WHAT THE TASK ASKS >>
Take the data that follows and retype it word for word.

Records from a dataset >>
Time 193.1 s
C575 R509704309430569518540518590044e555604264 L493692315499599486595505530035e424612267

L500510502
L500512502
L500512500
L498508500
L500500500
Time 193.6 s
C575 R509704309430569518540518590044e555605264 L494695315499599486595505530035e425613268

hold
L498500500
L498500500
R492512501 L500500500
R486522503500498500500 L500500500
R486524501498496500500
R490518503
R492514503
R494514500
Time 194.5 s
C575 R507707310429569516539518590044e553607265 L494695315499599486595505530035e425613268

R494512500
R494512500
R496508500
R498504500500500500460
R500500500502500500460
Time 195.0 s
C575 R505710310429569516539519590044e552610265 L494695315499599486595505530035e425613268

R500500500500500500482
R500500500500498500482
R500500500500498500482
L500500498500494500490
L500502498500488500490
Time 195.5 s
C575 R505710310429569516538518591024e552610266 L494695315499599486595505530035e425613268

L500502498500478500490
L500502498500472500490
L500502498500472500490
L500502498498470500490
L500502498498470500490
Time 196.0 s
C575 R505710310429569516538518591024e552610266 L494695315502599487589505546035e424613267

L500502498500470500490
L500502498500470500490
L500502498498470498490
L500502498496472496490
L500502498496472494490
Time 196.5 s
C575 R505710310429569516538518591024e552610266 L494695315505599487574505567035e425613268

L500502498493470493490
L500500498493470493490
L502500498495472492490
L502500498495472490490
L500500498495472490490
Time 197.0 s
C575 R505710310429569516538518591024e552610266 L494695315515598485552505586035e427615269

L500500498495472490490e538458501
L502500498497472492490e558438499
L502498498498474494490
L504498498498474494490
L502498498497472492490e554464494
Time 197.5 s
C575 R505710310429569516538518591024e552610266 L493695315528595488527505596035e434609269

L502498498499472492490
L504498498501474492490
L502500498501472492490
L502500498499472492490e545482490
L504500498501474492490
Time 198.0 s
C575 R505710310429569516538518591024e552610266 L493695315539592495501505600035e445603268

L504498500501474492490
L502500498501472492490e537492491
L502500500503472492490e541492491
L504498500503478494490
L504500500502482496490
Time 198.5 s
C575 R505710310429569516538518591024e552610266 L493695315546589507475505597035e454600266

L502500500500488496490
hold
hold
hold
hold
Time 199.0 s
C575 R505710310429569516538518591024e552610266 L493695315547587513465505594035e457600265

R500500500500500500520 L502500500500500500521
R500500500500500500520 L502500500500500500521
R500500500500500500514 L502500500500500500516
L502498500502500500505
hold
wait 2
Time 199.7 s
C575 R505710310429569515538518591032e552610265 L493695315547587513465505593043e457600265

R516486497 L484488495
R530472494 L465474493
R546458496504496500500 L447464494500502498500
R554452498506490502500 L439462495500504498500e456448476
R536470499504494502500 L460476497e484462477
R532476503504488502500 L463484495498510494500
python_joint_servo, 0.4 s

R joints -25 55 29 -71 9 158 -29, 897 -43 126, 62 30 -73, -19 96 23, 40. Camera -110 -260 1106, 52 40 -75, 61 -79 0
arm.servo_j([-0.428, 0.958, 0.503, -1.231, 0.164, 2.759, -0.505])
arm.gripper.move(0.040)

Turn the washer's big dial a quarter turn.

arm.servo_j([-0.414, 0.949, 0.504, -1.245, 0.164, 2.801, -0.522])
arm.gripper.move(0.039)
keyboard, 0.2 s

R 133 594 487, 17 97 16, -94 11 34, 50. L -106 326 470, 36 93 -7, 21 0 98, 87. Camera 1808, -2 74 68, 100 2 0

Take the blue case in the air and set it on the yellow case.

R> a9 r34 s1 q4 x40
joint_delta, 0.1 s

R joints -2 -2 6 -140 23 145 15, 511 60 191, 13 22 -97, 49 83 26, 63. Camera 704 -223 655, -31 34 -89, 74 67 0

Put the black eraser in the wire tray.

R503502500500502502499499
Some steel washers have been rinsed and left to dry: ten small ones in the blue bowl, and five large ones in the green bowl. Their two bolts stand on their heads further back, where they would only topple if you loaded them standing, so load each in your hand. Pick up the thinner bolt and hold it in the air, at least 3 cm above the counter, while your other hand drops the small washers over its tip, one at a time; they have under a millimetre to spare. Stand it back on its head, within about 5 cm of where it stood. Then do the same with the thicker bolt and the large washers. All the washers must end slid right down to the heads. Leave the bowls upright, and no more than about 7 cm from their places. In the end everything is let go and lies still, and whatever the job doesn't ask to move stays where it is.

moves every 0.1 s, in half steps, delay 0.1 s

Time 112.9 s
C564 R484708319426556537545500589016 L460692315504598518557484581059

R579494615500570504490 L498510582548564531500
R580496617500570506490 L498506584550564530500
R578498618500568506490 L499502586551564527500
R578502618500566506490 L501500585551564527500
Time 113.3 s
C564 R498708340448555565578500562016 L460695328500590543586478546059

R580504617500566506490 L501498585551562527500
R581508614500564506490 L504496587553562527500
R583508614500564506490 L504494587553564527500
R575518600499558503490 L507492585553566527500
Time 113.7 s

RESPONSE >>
Time 193.1 s
C575 R509704309430569518540518590044e555604264 L493692315499599486595505530035e424612267

L500510502
L500512502
L500512500
L498508500
L500500500
Time 193.6 s
C575 R509704309430569518540518590044e555605264 L494695315499599486595505530035e425613268

hold
L498500500
L498500500
R492512501 L500500500
R486522503500498500500 L500500500
R486524501498496500500
R490518503
R492514503
R494514500
Time 194.5 s
C575 R507707310429569516539518590044e553607265 L494695315499599486595505530035e425613268

R494512500
R494512500
R496508500
R498504500500500500460
R500500500502500500460
Time 195.0 s
C575 R505710310429569516539519590044e552610265 L494695315499599486595505530035e425613268

R500500500500500500482
R500500500500498500482
R500500500500498500482
L500500498500494500490
L500502498500488500490
Time 195.5 s
C575 R505710310429569516538518591024e552610266 L494695315499599486595505530035e425613268

L500502498500478500490
L500502498500472500490
L500502498500472500490
L500502498498470500490
L500502498498470500490
Time 196.0 s
C575 R505710310429569516538518591024e552610266 L494695315502599487589505546035e424613267

L500502498500470500490
L500502498500470500490
L500502498498470498490
L500502498496472496490
L500502498496472494490
Time 196.5 s
C575 R505710310429569516538518591024e552610266 L494695315505599487574505567035e425613268

L500502498493470493490
L500500498493470493490
L502500498495472492490
L502500498495472490490
L500500498495472490490
Time 197.0 s
C575 R505710310429569516538518591024e552610266 L494695315515598485552505586035e427615269

L500500498495472490490e538458501
L502500498497472492490e558438499
L502498498498474494490
L504498498498474494490
L502498498497472492490e554464494
Time 197.5 s
C575 R505710310429569516538518591024e552610266 L493695315528595488527505596035e434609269

L502498498499472492490
L504498498501474492490
L502500498501472492490
L502500498499472492490e545482490
L504500498501474492490
Time 198.0 s
C575 R505710310429569516538518591024e552610266 L493695315539592495501505600035e445603268

L504498500501474492490
L502500498501472492490e537492491
L502500500503472492490e541492491
L504498500503478494490
L504500500502482496490
Time 198.5 s
C575 R505710310429569516538518591024e552610266 L493695315546589507475505597035e454600266

L502500500500488496490
hold
hold
hold
hold
Time 199.0 s
C575 R505710310429569516538518591024e552610266 L493695315547587513465505594035e457600265

R500500500500500500520 L502500500500500500521
R500500500500500500520 L502500500500500500521
R500500500500500500514 L502500500500500500516
L502498500502500500505
hold
wait 2
Time 199.7 s
C575 R505710310429569515538518591032e552610265 L493695315547587513465505593043e457600265

R516486497 L484488495
R530472494 L465474493
R546458496504496500500 L447464494500502498500
R554452498506490502500 L439462495500504498500e456448476
R536470499504494502500 L460476497e484462477
R532476503504488502500 L463484495498510494500
python_joint_servo, 0.4 s

R joints -25 55 29 -71 9 158 -29, 897 -43 126, 62 30 -73, -19 96 23, 40. Camera -110 -260 1106, 52 40 -75, 61 -79 0
arm.servo_j([-0.428, 0.958, 0.503, -1.231, 0.164, 2.759, -0.505])
arm.gripper.move(0.040)

Turn the washer's big dial a quarter turn.

arm.servo_j([-0.414, 0.949, 0.504, -1.245, 0.164, 2.801, -0.522])
arm.gripper.move(0.039)
keyboard, 0.2 s

R 133 594 487, 17 97 16, -94 11 34, 50. L -106 326 470, 36 93 -7, 21 0 98, 87. Camera 1808, -2 74 68, 100 2 0

Take the blue case in the air and set it on the yellow case.

R> a9 r34 s1 q4 x40
joint_delta, 0.1 s

R joints -2 -2 6 -140 23 145 15, 511 60 191, 13 22 -97, 49 83 26, 63. Camera 704 -223 655, -31 34 -89, 74 67 0

Put the black eraser in the wire tray.

R503502500500502502499499
Some steel washers have been rinsed and left to dry: ten small ones in the blue bowl, and five large ones in the green bowl. Their two bolts stand on their heads further back, where they would only topple if you loaded them standing, so load each in your hand. Pick up the thinner bolt and hold it in the air, at least 3 cm above the counter, while your other hand drops the small washers over its tip, one at a time; they have under a millimetre to spare. Stand it back on its head, within about 5 cm of where it stood. Then do the same with the thicker bolt and the large washers. All the washers must end slid right down to the heads. Leave the bowls upright, and no more than about 7 cm from their places. In the end everything is let go and lies still, and whatever the job doesn't ask to move stays where it is.

moves every 0.1 s, in half steps, delay 0.1 s

Time 112.9 s
C564 R484708319426556537545500589016 L460692315504598518557484581059

R579494615500570504490 L498510582548564531500
R580496617500570506490 L498506584550564530500
R578498618500568506490 L499502586551564527500
R578502618500566506490 L501500585551564527500
Time 113.3 s
C564 R498708340448555565578500562016 L460695328500590543586478546059

R580504617500566506490 L501498585551562527500
R581508614500564506490 L504496587553562527500
R583508614500564506490 L504494587553564527500
R575518600499558503490 L507492585553566527500
Time 113.7 s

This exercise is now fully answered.